Jennifer Kent's debut stands out not just for its award-deserving performances and a monster that will keep a generation awake, but also because it’s a masterpiece of technical skill. The editing has a wryness that's similar to an Edgar Wright film or Evil Dead II, giving scenes a certain objective sense of ridiculousness. The palette is all greys and washed out blues, which if nothing else makes it look unlike any representation of small town Australia I've ever seen before.

Where the film truly excels though is in its sound design. The Babadook is truly a film to see in a well equipped cinema. The skittering around the walls, the oppressive bass every time the book opens and the blistering shock of 'ba BA-ba DOOK DOOK DOOK' are absolutely integral to giving you the dreadful willies.

What I now see every time I close my eyelids.
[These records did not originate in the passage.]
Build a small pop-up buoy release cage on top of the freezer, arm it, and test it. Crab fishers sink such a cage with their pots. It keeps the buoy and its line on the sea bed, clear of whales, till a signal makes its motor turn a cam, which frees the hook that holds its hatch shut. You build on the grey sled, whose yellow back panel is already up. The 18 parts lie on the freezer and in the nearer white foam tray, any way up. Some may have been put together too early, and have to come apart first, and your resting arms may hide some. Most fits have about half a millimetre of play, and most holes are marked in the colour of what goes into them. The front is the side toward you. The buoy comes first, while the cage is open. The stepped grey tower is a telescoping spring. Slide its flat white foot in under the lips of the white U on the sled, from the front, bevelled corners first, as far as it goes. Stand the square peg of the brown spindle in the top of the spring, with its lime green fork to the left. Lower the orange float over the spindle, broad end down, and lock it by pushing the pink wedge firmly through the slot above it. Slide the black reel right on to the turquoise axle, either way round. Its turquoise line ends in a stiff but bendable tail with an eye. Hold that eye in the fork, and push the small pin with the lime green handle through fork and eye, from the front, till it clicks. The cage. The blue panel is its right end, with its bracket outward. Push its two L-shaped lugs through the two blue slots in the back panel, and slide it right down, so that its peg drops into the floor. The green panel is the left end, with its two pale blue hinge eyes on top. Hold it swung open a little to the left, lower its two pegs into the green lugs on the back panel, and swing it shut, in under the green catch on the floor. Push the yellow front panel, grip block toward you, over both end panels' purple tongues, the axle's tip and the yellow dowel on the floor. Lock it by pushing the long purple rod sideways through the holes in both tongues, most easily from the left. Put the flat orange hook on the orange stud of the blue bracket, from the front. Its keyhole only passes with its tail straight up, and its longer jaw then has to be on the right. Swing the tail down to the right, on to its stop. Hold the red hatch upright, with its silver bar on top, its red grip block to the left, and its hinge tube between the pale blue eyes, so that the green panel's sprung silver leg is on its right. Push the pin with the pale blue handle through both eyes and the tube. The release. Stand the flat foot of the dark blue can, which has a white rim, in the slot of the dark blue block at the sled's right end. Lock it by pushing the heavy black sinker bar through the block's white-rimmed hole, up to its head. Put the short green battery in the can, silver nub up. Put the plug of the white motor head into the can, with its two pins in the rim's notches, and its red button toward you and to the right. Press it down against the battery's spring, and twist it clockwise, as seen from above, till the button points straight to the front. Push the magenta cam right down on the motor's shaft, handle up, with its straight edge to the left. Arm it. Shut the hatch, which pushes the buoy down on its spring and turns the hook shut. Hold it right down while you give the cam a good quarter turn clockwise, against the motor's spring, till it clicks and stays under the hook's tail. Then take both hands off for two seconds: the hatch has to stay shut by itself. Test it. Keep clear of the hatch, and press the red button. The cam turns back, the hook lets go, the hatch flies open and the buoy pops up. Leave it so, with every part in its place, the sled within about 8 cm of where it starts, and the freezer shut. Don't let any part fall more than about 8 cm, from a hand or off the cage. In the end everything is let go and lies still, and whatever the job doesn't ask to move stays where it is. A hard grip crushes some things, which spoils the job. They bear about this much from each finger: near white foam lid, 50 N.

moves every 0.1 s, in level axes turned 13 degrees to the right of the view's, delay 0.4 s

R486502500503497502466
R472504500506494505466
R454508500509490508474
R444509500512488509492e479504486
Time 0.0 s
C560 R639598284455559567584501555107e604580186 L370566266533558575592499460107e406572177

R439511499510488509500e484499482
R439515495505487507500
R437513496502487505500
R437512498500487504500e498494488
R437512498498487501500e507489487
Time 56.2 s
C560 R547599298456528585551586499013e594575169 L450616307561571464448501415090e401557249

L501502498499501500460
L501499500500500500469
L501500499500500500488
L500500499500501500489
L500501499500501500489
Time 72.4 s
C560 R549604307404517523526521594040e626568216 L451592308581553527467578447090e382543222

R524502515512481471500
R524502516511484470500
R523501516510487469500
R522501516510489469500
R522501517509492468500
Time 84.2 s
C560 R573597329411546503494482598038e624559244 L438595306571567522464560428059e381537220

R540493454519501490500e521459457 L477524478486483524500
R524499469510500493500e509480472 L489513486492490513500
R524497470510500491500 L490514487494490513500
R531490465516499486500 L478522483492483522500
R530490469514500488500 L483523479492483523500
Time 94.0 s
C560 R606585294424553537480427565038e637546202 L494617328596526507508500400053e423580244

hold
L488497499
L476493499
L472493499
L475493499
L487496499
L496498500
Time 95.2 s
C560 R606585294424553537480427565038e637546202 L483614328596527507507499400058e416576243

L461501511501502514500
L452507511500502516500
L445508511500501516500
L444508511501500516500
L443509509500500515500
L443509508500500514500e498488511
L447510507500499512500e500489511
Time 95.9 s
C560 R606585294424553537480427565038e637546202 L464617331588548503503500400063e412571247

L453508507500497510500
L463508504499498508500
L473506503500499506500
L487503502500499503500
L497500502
The Babadook has a strong connection to the best of Guillermo Del Toro's work. Horrifying fantasy spilling out of the characters' deepest flaws, only combated through a strengthened familial bond. Amelia and Samuel are absolutely vital to each other's survival despite any resentment or fear they have of each other. But no matter what happens, as long as they trust each other they’ll be okay. If they can trust each other.

If you're a horror geek, The Babadook invokes so many wonderful sources. As well as the ones I've mentioned already, there's the unhinged paranoia of Rosemary's Baby, the gothic enchantment of The Innocents, the disquieting ghost stories of M.R. James and a slew of macabre silent horrors like Haxan or The Cabinet of Dr Caligari. Yet The Babadook manages to create something entirely original. Achieving what all the greatest horror films have done in the past by simply turning the normal into the threatening.

What Ring did for wells, long black hair and televisions, The Babadook will do for pop-up books, top hats and mums who hate you a bit.